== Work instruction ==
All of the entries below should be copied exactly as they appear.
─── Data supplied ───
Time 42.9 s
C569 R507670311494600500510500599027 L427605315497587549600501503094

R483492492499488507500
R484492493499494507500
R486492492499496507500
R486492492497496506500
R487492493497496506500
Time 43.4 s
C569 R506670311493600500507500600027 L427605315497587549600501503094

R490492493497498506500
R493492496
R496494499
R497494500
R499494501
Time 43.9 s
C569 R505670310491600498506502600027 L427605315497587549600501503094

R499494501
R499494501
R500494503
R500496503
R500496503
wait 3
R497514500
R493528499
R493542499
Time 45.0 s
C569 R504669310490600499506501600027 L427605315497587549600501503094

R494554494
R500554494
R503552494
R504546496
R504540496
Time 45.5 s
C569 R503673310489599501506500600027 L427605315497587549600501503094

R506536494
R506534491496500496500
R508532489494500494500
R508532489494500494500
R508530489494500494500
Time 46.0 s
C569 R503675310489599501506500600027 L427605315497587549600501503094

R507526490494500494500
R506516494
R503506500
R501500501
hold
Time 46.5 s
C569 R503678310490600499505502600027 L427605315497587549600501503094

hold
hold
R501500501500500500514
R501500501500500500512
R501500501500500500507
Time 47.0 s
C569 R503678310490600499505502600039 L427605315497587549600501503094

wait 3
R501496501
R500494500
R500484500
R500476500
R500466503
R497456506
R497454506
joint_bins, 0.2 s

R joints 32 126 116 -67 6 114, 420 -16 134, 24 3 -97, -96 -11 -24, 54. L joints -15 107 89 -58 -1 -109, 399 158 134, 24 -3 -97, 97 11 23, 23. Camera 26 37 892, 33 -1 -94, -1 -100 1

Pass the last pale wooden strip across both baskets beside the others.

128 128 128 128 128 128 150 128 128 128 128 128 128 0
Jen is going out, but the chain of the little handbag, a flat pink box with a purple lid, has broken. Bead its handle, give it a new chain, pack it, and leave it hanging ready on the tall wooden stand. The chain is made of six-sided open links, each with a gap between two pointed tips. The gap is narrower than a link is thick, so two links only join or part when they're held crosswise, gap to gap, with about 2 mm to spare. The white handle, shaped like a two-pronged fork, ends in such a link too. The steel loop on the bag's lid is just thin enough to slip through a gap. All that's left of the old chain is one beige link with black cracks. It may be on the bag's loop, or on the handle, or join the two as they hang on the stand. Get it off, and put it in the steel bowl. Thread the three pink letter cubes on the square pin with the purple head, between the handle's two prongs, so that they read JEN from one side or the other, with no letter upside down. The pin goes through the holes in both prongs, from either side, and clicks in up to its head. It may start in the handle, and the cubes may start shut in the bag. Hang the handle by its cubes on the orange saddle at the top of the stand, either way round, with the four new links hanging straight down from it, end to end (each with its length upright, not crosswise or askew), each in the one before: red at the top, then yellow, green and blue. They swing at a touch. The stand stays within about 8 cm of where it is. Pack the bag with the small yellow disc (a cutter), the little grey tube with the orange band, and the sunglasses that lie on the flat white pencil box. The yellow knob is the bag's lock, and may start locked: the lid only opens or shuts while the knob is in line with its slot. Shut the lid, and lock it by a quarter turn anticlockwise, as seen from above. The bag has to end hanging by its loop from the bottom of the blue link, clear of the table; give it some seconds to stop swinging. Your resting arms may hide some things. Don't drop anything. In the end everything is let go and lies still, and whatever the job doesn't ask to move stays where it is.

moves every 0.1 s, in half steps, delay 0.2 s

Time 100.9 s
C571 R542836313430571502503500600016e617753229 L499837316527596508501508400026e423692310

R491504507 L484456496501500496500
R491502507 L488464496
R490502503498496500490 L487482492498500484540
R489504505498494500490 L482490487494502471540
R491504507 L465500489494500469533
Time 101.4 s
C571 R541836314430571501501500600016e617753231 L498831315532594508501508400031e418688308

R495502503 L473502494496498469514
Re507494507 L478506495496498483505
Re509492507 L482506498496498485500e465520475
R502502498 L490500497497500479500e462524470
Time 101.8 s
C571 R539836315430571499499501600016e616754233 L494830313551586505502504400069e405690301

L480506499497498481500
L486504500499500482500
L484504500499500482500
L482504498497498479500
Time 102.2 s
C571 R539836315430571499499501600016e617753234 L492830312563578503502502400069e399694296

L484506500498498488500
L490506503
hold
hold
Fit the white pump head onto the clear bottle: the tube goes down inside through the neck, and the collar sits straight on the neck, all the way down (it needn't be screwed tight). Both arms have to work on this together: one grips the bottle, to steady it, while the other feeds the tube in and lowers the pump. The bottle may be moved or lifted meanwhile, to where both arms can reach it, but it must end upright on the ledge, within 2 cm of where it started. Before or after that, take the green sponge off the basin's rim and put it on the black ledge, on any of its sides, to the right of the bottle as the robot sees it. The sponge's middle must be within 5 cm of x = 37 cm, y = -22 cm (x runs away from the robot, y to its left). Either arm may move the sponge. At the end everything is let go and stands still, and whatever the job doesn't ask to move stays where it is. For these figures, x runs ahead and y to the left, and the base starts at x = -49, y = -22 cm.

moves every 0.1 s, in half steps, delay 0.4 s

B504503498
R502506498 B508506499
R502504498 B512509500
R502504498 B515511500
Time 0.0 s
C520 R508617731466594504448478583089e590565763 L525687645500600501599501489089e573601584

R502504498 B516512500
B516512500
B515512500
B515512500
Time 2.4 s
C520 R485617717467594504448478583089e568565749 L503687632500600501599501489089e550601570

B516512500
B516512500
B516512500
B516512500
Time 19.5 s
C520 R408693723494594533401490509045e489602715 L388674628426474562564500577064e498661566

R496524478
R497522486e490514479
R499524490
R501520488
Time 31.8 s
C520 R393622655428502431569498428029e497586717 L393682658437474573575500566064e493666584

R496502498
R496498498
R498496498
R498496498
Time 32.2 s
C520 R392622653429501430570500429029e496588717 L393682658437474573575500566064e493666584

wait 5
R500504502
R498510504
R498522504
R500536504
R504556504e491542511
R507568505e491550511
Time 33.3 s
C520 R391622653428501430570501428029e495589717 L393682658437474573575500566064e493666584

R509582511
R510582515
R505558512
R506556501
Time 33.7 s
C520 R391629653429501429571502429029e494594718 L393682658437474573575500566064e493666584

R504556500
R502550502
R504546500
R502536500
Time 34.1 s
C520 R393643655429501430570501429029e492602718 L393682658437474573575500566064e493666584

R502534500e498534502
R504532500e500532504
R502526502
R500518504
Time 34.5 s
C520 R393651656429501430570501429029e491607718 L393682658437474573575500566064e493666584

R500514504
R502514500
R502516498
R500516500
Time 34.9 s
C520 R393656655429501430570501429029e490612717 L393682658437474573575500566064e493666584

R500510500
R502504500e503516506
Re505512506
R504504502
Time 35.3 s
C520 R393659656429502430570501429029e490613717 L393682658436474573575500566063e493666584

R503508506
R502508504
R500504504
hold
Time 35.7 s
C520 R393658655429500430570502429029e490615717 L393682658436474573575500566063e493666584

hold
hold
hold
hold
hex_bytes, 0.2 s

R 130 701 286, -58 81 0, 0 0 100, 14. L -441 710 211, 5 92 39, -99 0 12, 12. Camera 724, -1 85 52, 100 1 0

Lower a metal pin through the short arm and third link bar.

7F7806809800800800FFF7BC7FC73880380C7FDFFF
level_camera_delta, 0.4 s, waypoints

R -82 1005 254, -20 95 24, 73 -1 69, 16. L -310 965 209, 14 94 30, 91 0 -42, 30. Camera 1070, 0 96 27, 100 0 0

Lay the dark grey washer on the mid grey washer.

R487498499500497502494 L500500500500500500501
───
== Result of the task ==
Time 42.9 s
C569 R507670311494600500510500599027 L427605315497587549600501503094

R483492492499488507500
R484492493499494507500
R486492492499496507500
R486492492497496506500
R487492493497496506500
Time 43.4 s
C569 R506670311493600500507500600027 L427605315497587549600501503094

R490492493497498506500
R493492496
R496494499
R497494500
R499494501
Time 43.9 s
C569 R505670310491600498506502600027 L427605315497587549600501503094

R499494501
R499494501
R500494503
R500496503
R500496503
wait 3
R497514500
R493528499
R493542499
Time 45.0 s
C569 R504669310490600499506501600027 L427605315497587549600501503094

R494554494
R500554494
R503552494
R504546496
R504540496
Time 45.5 s
C569 R503673310489599501506500600027 L427605315497587549600501503094

R506536494
R506534491496500496500
R508532489494500494500
R508532489494500494500
R508530489494500494500
Time 46.0 s
C569 R503675310489599501506500600027 L427605315497587549600501503094

R507526490494500494500
R506516494
R503506500
R501500501
hold
Time 46.5 s
C569 R503678310490600499505502600027 L427605315497587549600501503094

hold
hold
R501500501500500500514
R501500501500500500512
R501500501500500500507
Time 47.0 s
C569 R503678310490600499505502600039 L427605315497587549600501503094

wait 3
R501496501
R500494500
R500484500
R500476500
R500466503
R497456506
R497454506
joint_bins, 0.2 s

R joints 32 126 116 -67 6 114, 420 -16 134, 24 3 -97, -96 -11 -24, 54. L joints -15 107 89 -58 -1 -109, 399 158 134, 24 -3 -97, 97 11 23, 23. Camera 26 37 892, 33 -1 -94, -1 -100 1

Pass the last pale wooden strip across both baskets beside the others.

128 128 128 128 128 128 150 128 128 128 128 128 128 0
Jen is going out, but the chain of the little handbag, a flat pink box with a purple lid, has broken. Bead its handle, give it a new chain, pack it, and leave it hanging ready on the tall wooden stand. The chain is made of six-sided open links, each with a gap between two pointed tips. The gap is narrower than a link is thick, so two links only join or part when they're held crosswise, gap to gap, with about 2 mm to spare. The white handle, shaped like a two-pronged fork, ends in such a link too. The steel loop on the bag's lid is just thin enough to slip through a gap. All that's left of the old chain is one beige link with black cracks. It may be on the bag's loop, or on the handle, or join the two as they hang on the stand. Get it off, and put it in the steel bowl. Thread the three pink letter cubes on the square pin with the purple head, between the handle's two prongs, so that they read JEN from one side or the other, with no letter upside down. The pin goes through the holes in both prongs, from either side, and clicks in up to its head. It may start in the handle, and the cubes may start shut in the bag. Hang the handle by its cubes on the orange saddle at the top of the stand, either way round, with the four new links hanging straight down from it, end to end (each with its length upright, not crosswise or askew), each in the one before: red at the top, then yellow, green and blue. They swing at a touch. The stand stays within about 8 cm of where it is. Pack the bag with the small yellow disc (a cutter), the little grey tube with the orange band, and the sunglasses that lie on the flat white pencil box. The yellow knob is the bag's lock, and may start locked: the lid only opens or shuts while the knob is in line with its slot. Shut the lid, and lock it by a quarter turn anticlockwise, as seen from above. The bag has to end hanging by its loop from the bottom of the blue link, clear of the table; give it some seconds to stop swinging. Your resting arms may hide some things. Don't drop anything. In the end everything is let go and lies still, and whatever the job doesn't ask to move stays where it is.

moves every 0.1 s, in half steps, delay 0.2 s

Time 100.9 s
C571 R542836313430571502503500600016e617753229 L499837316527596508501508400026e423692310

R491504507 L484456496501500496500
R491502507 L488464496
R490502503498496500490 L487482492498500484540
R489504505498494500490 L482490487494502471540
R491504507 L465500489494500469533
Time 101.4 s
C571 R541836314430571501501500600016e617753231 L498831315532594508501508400031e418688308

R495502503 L473502494496498469514
Re507494507 L478506495496498483505
Re509492507 L482506498496498485500e465520475
R502502498 L490500497497500479500e462524470
Time 101.8 s
C571 R539836315430571499499501600016e616754233 L494830313551586505502504400069e405690301

L480506499497498481500
L486504500499500482500
L484504500499500482500
L482504498497498479500
Time 102.2 s
C571 R539836315430571499499501600016e617753234 L492830312563578503502502400069e399694296

L484506500498498488500
L490506503
hold
hold
Fit the white pump head onto the clear bottle: the tube goes down inside through the neck, and the collar sits straight on the neck, all the way down (it needn't be screwed tight). Both arms have to work on this together: one grips the bottle, to steady it, while the other feeds the tube in and lowers the pump. The bottle may be moved or lifted meanwhile, to where both arms can reach it, but it must end upright on the ledge, within 2 cm of where it started. Before or after that, take the green sponge off the basin's rim and put it on the black ledge, on any of its sides, to the right of the bottle as the robot sees it. The sponge's middle must be within 5 cm of x = 37 cm, y = -22 cm (x runs away from the robot, y to its left). Either arm may move the sponge. At the end everything is let go and stands still, and whatever the job doesn't ask to move stays where it is. For these figures, x runs ahead and y to the left, and the base starts at x = -49, y = -22 cm.

moves every 0.1 s, in half steps, delay 0.4 s

B504503498
R502506498 B508506499
R502504498 B512509500
R502504498 B515511500
Time 0.0 s
C520 R508617731466594504448478583089e590565763 L525687645500600501599501489089e573601584

R502504498 B516512500
B516512500
B515512500
B515512500
Time 2.4 s
C520 R485617717467594504448478583089e568565749 L503687632500600501599501489089e550601570

B516512500
B516512500
B516512500
B516512500
Time 19.5 s
C520 R408693723494594533401490509045e489602715 L388674628426474562564500577064e498661566

R496524478
R497522486e490514479
R499524490
R501520488
Time 31.8 s
C520 R393622655428502431569498428029e497586717 L393682658437474573575500566064e493666584

R496502498
R496498498
R498496498
R498496498
Time 32.2 s
C520 R392622653429501430570500429029e496588717 L393682658437474573575500566064e493666584

wait 5
R500504502
R498510504
R498522504
R500536504
R504556504e491542511
R507568505e491550511
Time 33.3 s
C520 R391622653428501430570501428029e495589717 L393682658437474573575500566064e493666584

R509582511
R510582515
R505558512
R506556501
Time 33.7 s
C520 R391629653429501429571502429029e494594718 L393682658437474573575500566064e493666584

R504556500
R502550502
R504546500
R502536500
Time 34.1 s
C520 R393643655429501430570501429029e492602718 L393682658437474573575500566064e493666584

R502534500e498534502
R504532500e500532504
R502526502
R500518504
Time 34.5 s
C520 R393651656429501430570501429029e491607718 L393682658437474573575500566064e493666584

R500514504
R502514500
R502516498
R500516500
Time 34.9 s
C520 R393656655429501430570501429029e490612717 L393682658437474573575500566064e493666584

R500510500
R502504500e503516506
Re505512506
R504504502
Time 35.3 s
C520 R393659656429502430570501429029e490613717 L393682658436474573575500566063e493666584

R503508506
R502508504
R500504504
hold
Time 35.7 s
C520 R393658655429500430570502429029e490615717 L393682658436474573575500566063e493666584

hold
hold
hold
hold
hex_bytes, 0.2 s

R 130 701 286, -58 81 0, 0 0 100, 14. L -441 710 211, 5 92 39, -99 0 12, 12. Camera 724, -1 85 52, 100 1 0

Lower a metal pin through the short arm and third link bar.

7F7806809800800800FFF7BC7FC73880380C7FDFFF
level_camera_delta, 0.4 s, waypoints

R -82 1005 254, -20 95 24, 73 -1 69, 16. L -310 965 209, 14 94 30, 91 0 -42, 30. Camera 1070, 0 96 27, 100 0 0

Lay the dark grey washer on the mid grey washer.

R487498499500497502494 L500500500500500500501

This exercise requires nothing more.